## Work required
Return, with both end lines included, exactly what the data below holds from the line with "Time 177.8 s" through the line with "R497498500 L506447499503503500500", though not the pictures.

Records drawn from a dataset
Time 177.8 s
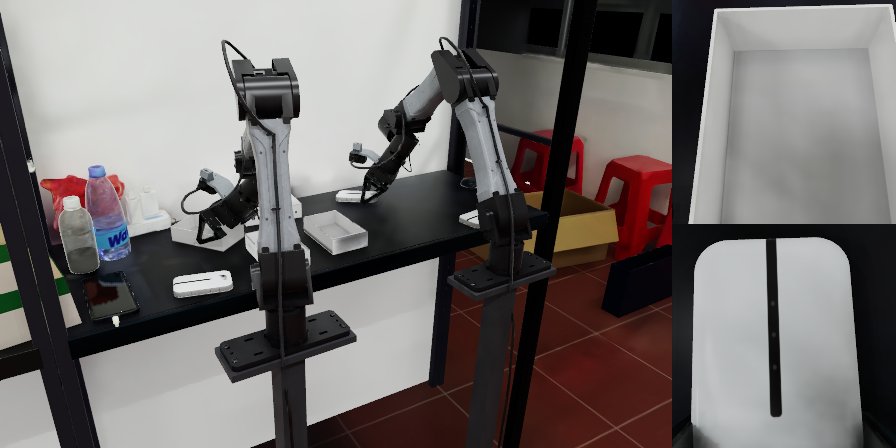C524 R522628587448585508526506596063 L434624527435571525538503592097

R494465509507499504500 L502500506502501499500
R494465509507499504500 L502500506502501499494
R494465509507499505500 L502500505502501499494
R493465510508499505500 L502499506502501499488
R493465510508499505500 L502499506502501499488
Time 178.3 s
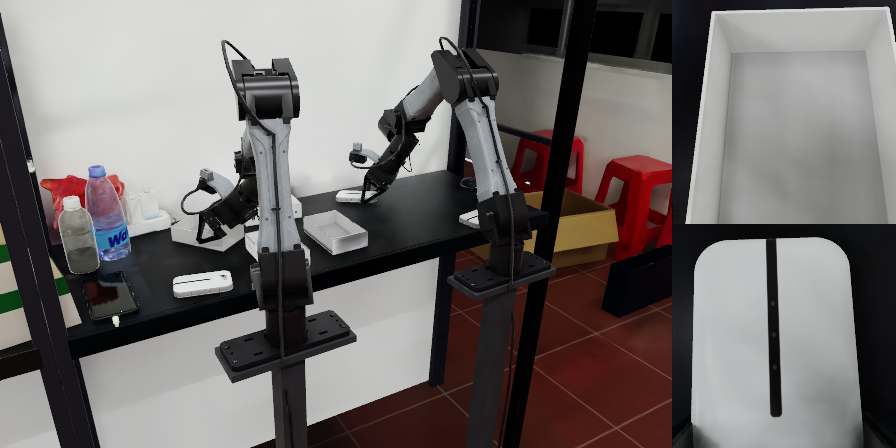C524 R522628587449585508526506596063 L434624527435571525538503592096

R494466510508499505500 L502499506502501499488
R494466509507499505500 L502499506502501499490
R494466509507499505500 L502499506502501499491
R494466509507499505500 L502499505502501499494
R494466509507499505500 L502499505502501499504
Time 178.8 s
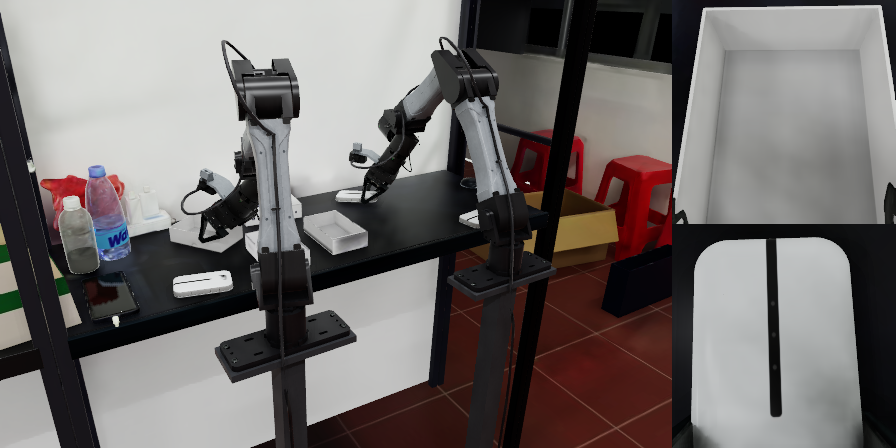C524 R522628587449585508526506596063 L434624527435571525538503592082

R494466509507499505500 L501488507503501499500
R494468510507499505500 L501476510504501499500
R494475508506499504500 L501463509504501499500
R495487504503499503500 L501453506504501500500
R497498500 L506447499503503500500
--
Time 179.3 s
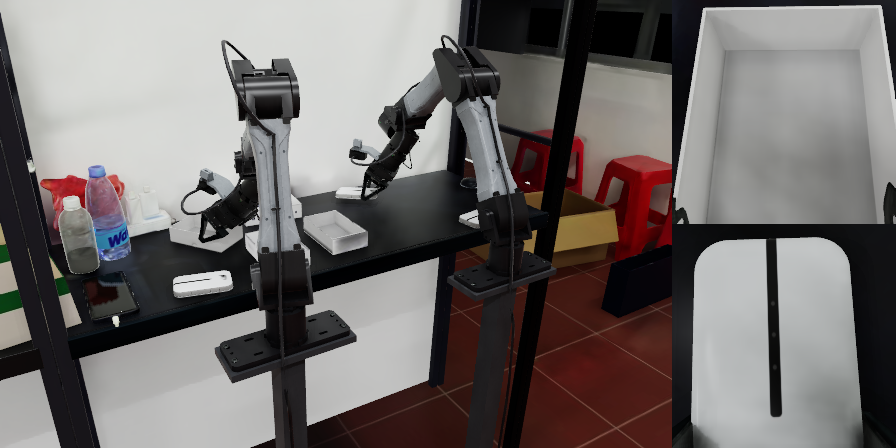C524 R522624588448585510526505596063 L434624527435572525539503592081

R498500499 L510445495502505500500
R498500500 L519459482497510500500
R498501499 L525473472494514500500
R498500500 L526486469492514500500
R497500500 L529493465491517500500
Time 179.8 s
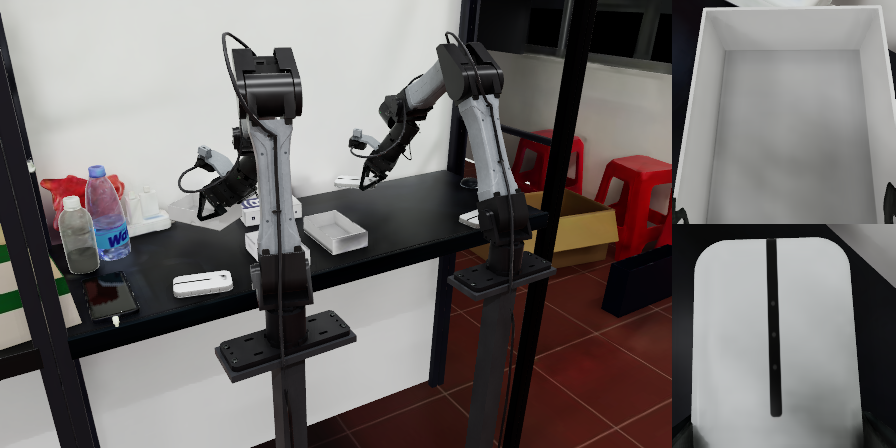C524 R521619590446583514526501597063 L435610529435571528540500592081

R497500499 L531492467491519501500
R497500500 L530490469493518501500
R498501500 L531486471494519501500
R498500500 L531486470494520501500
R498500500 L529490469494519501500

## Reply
Time 177.8 s
C524 R522628587448585508526506596063 L434624527435571525538503592097

R494465509507499504500 L502500506502501499500
R494465509507499504500 L502500506502501499494
R494465509507499505500 L502500505502501499494
R493465510508499505500 L502499506502501499488
R493465510508499505500 L502499506502501499488
Time 178.3 s
C524 R522628587449585508526506596063 L434624527435571525538503592096

R494466510508499505500 L502499506502501499488
R494466509507499505500 L502499506502501499490
R494466509507499505500 L502499506502501499491
R494466509507499505500 L502499505502501499494
R494466509507499505500 L502499505502501499504
Time 178.8 s
C524 R522628587449585508526506596063 L434624527435571525538503592082

R494466509507499505500 L501488507503501499500
R494468510507499505500 L501476510504501499500
R494475508506499504500 L501463509504501499500
R495487504503499503500 L501453506504501500500
R497498500 L506447499503503500500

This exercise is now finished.